悲劇

彼女が泣いていた。会ったのは一年ぶり、泣き顔を見たのは初めてのことだった。しなやかで明るく弱かった彼女は、その日激しく涙を流していた。
「大丈夫」そう言って、彼女が焼香している間預かっていた荷物を渡そうと手を伸ばしたが、彼女の手が開くことはなかった。「大丈夫か」もう一度そう聞いて、伸ばした手でそのまま背中を支える。ここにいる全員、一体なにが大丈夫だと言うのかと思いながらも。いくらか後、彼女はすみませんと口を開いた。しなやかで明るく、強い声であった。写真の中にいる友人と彼女は、僕が知っているよりもずっと親密だったのかもしれないと、根拠もなしにそう思う。
そうして僕らは一年ぶりに再会した仲間と帰路に着く。南海電車の中で見た、彼女が静かに流した涙はとても美しかった。その日まで僕は、女はもっと五月蝿く、可哀相に、泣く生き物だと思っていたんだ。

邂逅

祖母が亡くなった。父方の祖父母の、最後の一人だった。

提出が差し迫っていた論文のことを気にしながらも、帰らない訳にはいかなかった。正確には、急げば死に目に会えるかもしれないと思った。急いで田舎までのバスを取り、鞄にパソコンと喪服だけを詰め込んで飛び出した。バスに乗るまでに随分走ったものだから、暫く息を切らしていた。呼吸が落ち着いてからも心臓がザワザワして落ち着かず気分が悪くなってしまったもので、空いている車内のなかで二席分を占領して横になっていた。道中、母から祖母が亡くなったと連絡が入る。ポコン、といつも通りに、えらく呆気ない訃報であった。

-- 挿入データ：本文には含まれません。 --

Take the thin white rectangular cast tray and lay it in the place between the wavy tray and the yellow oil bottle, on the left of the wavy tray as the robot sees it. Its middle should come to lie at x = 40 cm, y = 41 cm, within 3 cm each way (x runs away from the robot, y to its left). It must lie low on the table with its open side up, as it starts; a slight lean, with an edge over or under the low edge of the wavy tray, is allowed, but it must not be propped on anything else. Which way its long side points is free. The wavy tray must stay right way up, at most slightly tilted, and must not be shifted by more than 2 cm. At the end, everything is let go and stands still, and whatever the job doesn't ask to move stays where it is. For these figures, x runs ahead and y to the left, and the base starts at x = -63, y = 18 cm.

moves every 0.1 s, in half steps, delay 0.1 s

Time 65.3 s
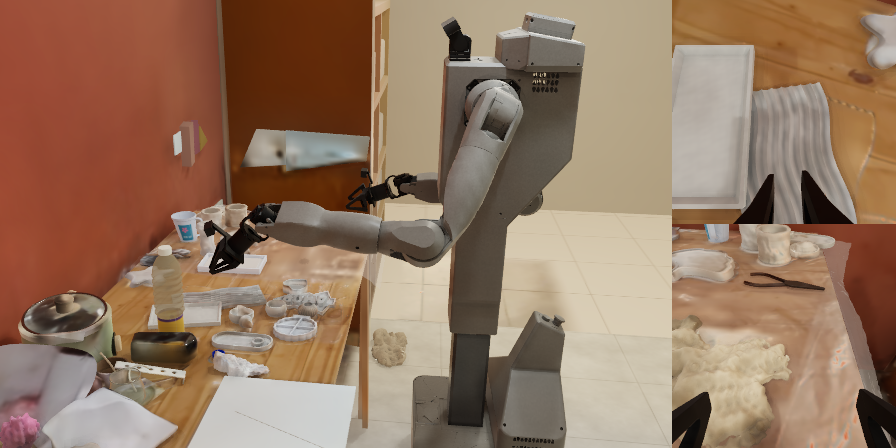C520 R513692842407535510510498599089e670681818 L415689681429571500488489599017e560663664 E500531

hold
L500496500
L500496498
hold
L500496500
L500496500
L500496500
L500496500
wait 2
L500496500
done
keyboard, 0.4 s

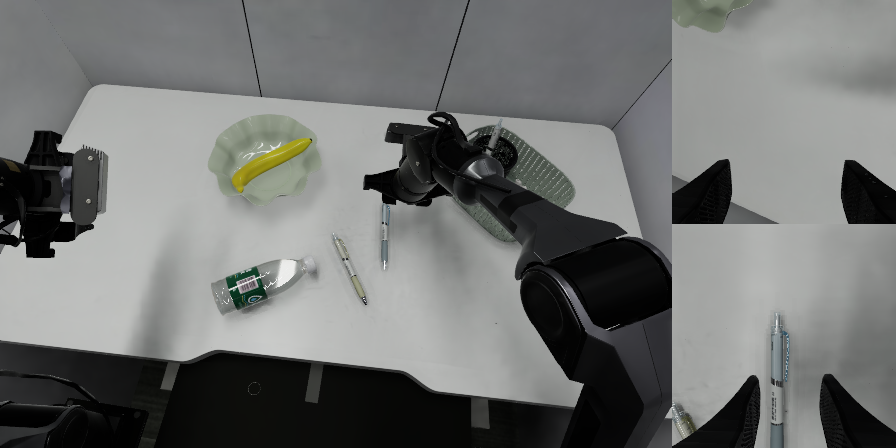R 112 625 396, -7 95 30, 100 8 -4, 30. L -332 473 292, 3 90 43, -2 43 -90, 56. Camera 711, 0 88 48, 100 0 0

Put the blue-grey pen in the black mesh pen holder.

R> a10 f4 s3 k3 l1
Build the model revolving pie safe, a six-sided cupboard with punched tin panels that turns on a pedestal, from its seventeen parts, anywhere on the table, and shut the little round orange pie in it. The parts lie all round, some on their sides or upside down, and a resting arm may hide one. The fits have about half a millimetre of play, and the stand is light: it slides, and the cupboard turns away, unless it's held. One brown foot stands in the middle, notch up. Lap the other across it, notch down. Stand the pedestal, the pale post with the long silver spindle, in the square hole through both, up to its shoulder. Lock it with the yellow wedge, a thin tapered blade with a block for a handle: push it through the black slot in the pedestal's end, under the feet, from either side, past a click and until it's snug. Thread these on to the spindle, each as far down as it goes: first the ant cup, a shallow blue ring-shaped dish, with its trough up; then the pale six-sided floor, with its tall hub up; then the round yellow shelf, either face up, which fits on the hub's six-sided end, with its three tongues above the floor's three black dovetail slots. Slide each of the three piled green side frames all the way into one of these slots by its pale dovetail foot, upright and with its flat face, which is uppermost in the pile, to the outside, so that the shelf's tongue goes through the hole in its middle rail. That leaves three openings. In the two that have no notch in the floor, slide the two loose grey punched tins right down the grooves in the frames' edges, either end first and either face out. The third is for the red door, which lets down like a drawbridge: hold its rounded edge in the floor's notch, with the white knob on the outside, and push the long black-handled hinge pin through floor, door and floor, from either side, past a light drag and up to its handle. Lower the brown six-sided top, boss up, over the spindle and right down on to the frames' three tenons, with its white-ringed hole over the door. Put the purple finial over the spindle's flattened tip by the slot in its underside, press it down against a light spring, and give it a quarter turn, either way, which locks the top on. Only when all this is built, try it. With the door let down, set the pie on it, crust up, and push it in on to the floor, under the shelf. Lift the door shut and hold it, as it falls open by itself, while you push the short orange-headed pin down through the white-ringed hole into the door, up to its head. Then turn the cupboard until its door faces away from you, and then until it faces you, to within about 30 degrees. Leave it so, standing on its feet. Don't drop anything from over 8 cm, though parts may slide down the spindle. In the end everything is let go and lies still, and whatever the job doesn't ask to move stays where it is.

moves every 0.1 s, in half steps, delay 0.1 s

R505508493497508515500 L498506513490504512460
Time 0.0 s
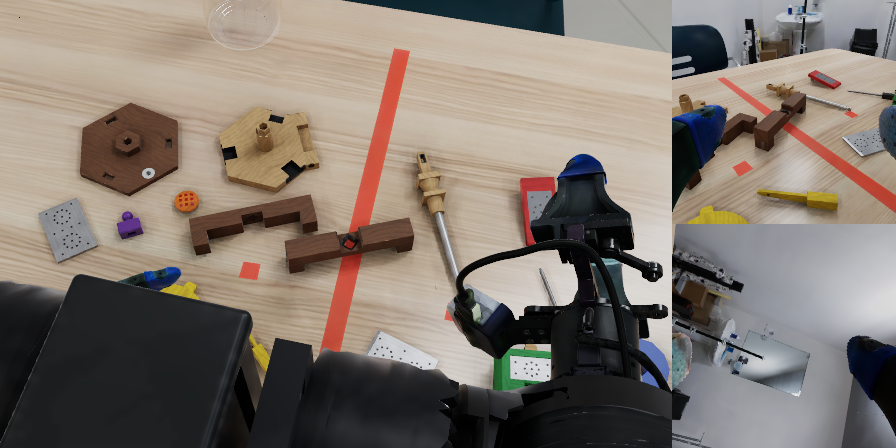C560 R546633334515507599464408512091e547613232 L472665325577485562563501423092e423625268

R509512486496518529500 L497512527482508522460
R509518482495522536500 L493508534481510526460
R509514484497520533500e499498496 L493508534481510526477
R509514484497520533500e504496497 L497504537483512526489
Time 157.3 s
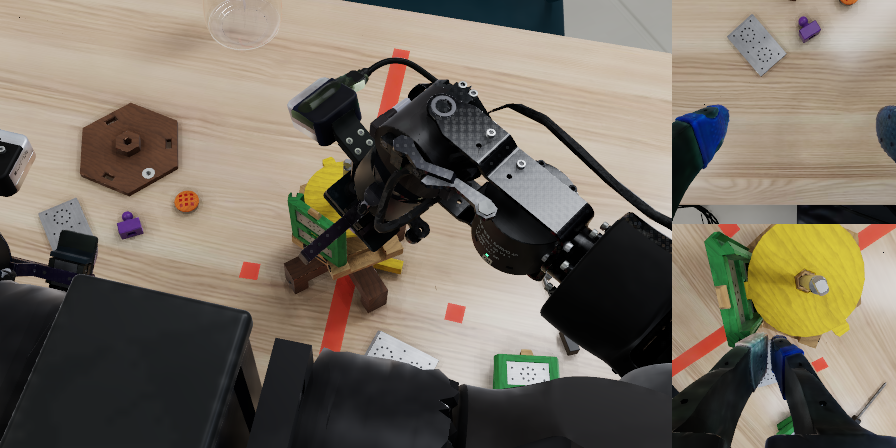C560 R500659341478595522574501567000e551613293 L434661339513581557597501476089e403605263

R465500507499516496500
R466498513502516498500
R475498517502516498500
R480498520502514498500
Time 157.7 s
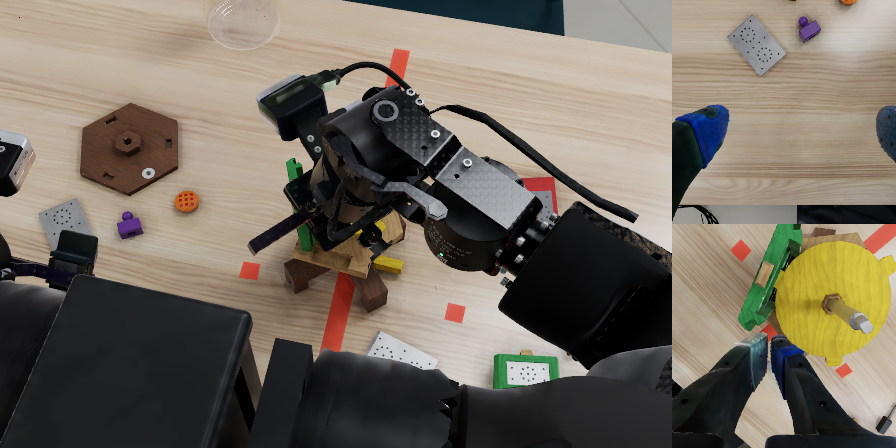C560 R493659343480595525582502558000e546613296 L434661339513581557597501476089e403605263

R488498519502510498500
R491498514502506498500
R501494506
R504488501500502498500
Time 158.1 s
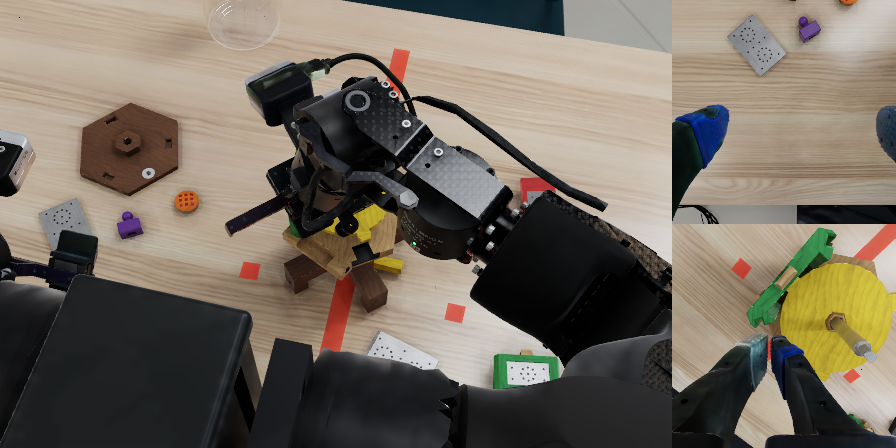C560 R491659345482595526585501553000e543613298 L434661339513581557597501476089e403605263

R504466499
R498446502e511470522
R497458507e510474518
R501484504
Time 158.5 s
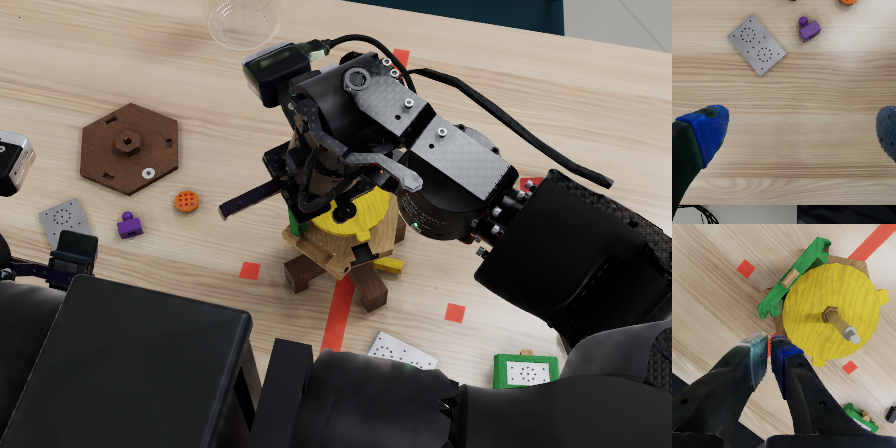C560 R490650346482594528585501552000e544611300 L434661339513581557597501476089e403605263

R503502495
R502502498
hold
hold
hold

一人死ぬ度自分をここに繋ぎ止めている糸が切れていくようで、その人は最後の絹糸だと思っていた。しかし実際はその前と後では何も変わらず、むしろ心の支えが取れてホッとしたような心持ちになった。帰るのが嫌で嫌で仕方のなかった実家の空気が、祖母の死を契機に一変したのがわかった。

あぁ、目前に迫った明日の、なんて美しそうなこと。